Both of these phenomena contribute to the lowering of the right shoulder. At this point the pelvis also continues its clockwise rotation, pulling the muscles of the left side down.
Thus we have a higher left hip, which pulls the left leg with it, making it shorter than the right one.
The rib cage is forced into a spasm, encaged by the muscles. It is affected by the displacement of the spine and of the elevation of the left shoulder.
In this condition the rib cage compresses inexorably everything that there is within it; the heart, the lungs, the liver, the stomach and the diaphragm.
Due to these compressions, a number of internal organs can be subject to particular symptoms, such as shortness of breath, panic attacks, and gastrointestinal problems.
The muscles of the neck at this point are tense and painful. They work asymmetrically due to their varying lengths. They too are forced to adapt to the compensatory situation.

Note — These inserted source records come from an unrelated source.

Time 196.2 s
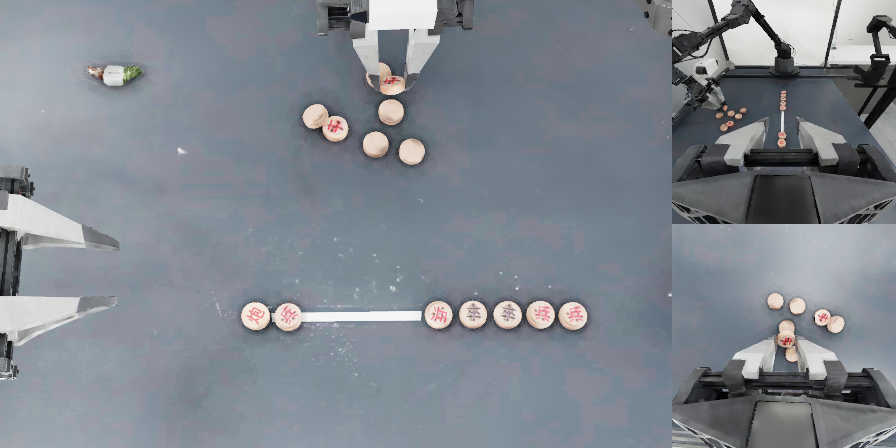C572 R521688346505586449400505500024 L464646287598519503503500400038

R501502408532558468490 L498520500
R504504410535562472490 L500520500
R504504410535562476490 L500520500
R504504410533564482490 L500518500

In the area of the throat, on the other hand, symptoms and common pathologies are generated such as recurring sore throats, thyroid problems, problems with swallowing, speech problems, etc.
Regarding the pelvis and the legs, in such a condition it becomes very difficult to achieve any notable results in sports. Thus, as a result many people tend to abandon the athletic activities they are very fond of.
In fact, people with a serious asymmetry are victims of frequent accidents, joint problems, constant pain, etc.
In this last phase the organism is definitely suffering. It presents with a multitude of symptoms, either physical or psychological, that often are attributed to stress.
It is interesting to see how the human body “curls up” on itself. This “curling up” can be devastating for the health, over time.
Luckily, my own frontal situation was still in a Phase 3, but if I hadn’t taken action in a timely fashion I would
have reached the phase just described, Phase 4.
The picture 65, on the side, portrays me at the start of the straightening process. Although my chief problem was a notable lack of profile form caused by a huge lack of vertical dimension in my teeth in the premolar and molar areas, I was also not in good shape from a frontal point of view. In fact, as indicated previously, I was in a Phase 3.
My belly falls outwards due to the compressions of the diaphragm; the spinal column shows a distinct deviation to the left.
Even though I was very thin, I seemed to have a “beer belly” due to a severe lumbar lordosis that pushed it outwards. The lumbar lordosis, apart from pushing the viscera of the abdominal cavity outwards, pressed also on the diaphragm, impeding its proper function.
In picture 65 a curvature of the spine to the left is seen (dotted red line). It can be seen the considerable asymmetry of the lower abdominal muscles in the area of the pelvis. How the left abdominal area has come to be much more protruding.
In this condition I had considerable problems with breathing as well as considerable gastrointestinal problems.
In picture 66, given in evidence, the compressions are affecting normal inhalation in the thoracic area. Such an asymmetry generates the symptoms described above, so much is clear.
In any case, we are not all imbalanced in the same way, and it not a given that a serious skeletal asymmetry brings a serious symptomatic with it.
Often it happens that one sees crookedly-made people or those with a facial asymmetry who however do not have any symptoms. Then, there are people that we see are relatively balanced but who present with a definitive symptomatic. Let’s see if we can understand the reason.
The main reason lies in the unpredictability of the muscular compensation. In some individuals the compressions can affect the arteries, in others the esophagus, the stomach or the diaphragm. When it is the stomach that is compressed, the symptoms present in the form of gastrointestinal problems, rather than in muscular complaints, as in the case of compressions of the cervical spine. For this reason, due to asymmetry some individuals may suffer more than others.
In addition it must be said that not all those in Phase 4 present with an imbalance apparent to the naked eye. My case was not one of those.